7.2.2 Searching the Filesystem for a Module
If module
M is not built-in or frozen, _
_import_ _ looks for
M's code as a file on the
filesystem. _ _import_ _ looks in the directories
whose names are the items of list sys.path, in
order. sys.path is initialized at program startup,
using environment variable PYTHONPATH (covered in
Chapter 3) if present. The first item in
sys.path is always the directory from which the
main program (script) is loaded. An empty string in
sys.path indicates the current
directory.
Your code can mutate or rebind sys.path, and such
changes affect what directories _ _import_ _
searches to load modules.
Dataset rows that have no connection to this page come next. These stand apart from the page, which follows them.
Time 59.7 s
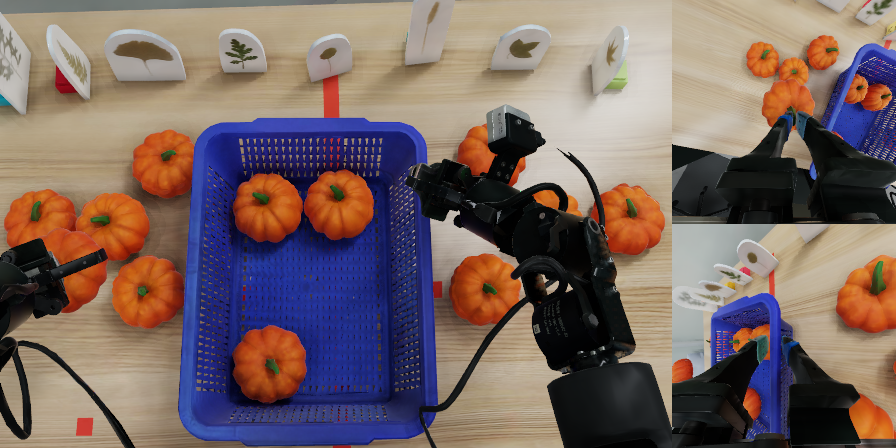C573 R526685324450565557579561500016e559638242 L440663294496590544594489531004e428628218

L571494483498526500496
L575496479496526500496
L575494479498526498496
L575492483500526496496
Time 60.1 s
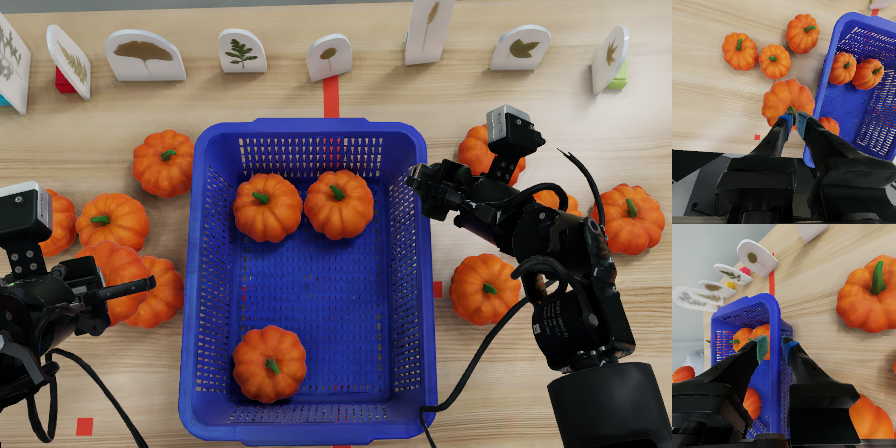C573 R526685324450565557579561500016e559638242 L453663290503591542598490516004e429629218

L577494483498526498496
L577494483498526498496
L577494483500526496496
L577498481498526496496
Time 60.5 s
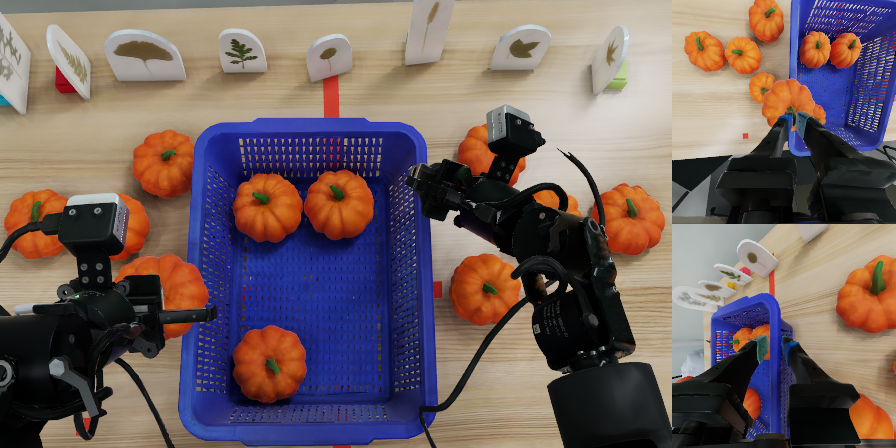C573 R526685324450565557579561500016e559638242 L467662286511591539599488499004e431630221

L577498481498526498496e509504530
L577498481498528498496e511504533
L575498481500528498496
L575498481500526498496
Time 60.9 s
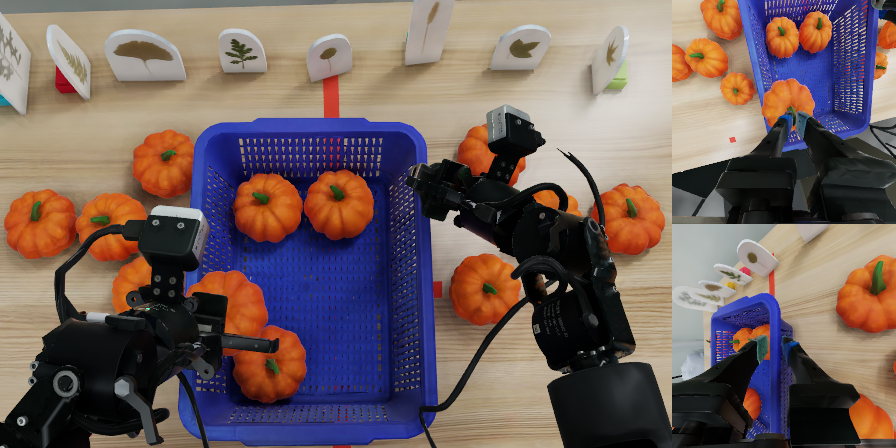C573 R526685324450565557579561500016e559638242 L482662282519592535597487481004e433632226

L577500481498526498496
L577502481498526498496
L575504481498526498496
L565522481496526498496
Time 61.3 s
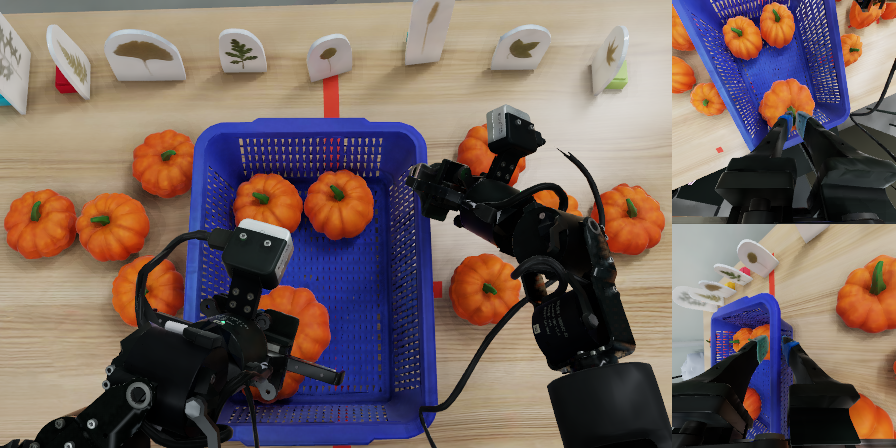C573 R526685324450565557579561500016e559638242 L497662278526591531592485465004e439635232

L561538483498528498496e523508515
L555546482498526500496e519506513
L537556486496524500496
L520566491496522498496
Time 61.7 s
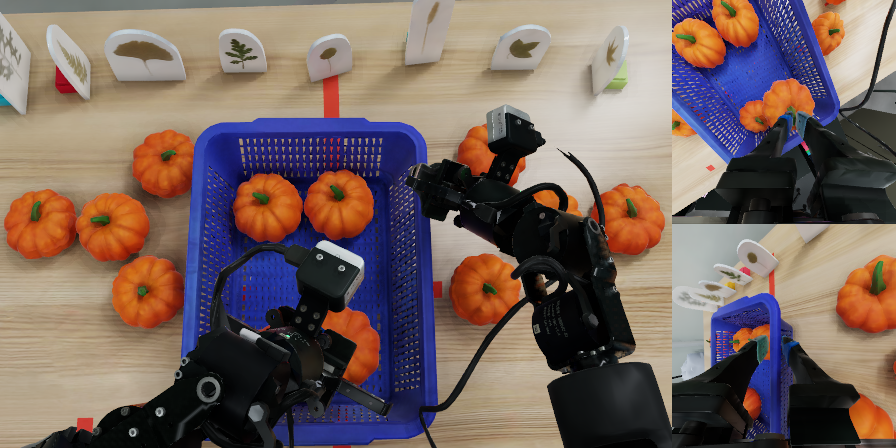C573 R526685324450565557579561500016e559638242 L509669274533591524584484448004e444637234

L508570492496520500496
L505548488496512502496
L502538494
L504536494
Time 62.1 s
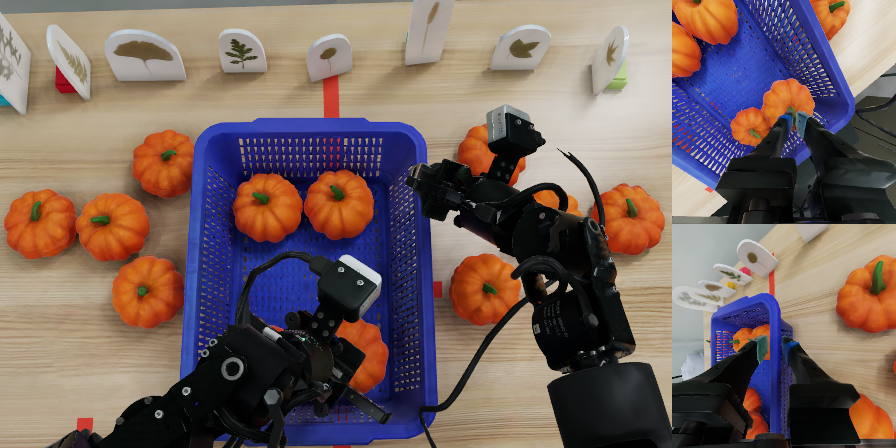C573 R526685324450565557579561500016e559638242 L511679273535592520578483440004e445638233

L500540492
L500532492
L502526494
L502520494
Changing sys.path does
not affect modules that are already loaded (and thus already listed
in sys.modules) when sys.path
is changed.
If a text file with
extension .pth is found in the
PYTHONHOME directory at startup, its contents are
added to sys.path, one item per line.
.pth files can also contain blank lines and
comment lines starting with the character #, as
Python ignores any such lines. .pth files can
also contain import statements, which Python
executes, but no other kinds of statements.
When looking for the file
for module M in each directory along
sys.path, Python considers the following
extensions in the order listed:
.pyd and .dll (Windows) or
.so (most Unix-like platforms), which indicate
Python extension modules. (Some Unix dialects use different
extensions; e.g., .sl is the extension used on
HP-UX.)
.py, which indicates pure Python source modules.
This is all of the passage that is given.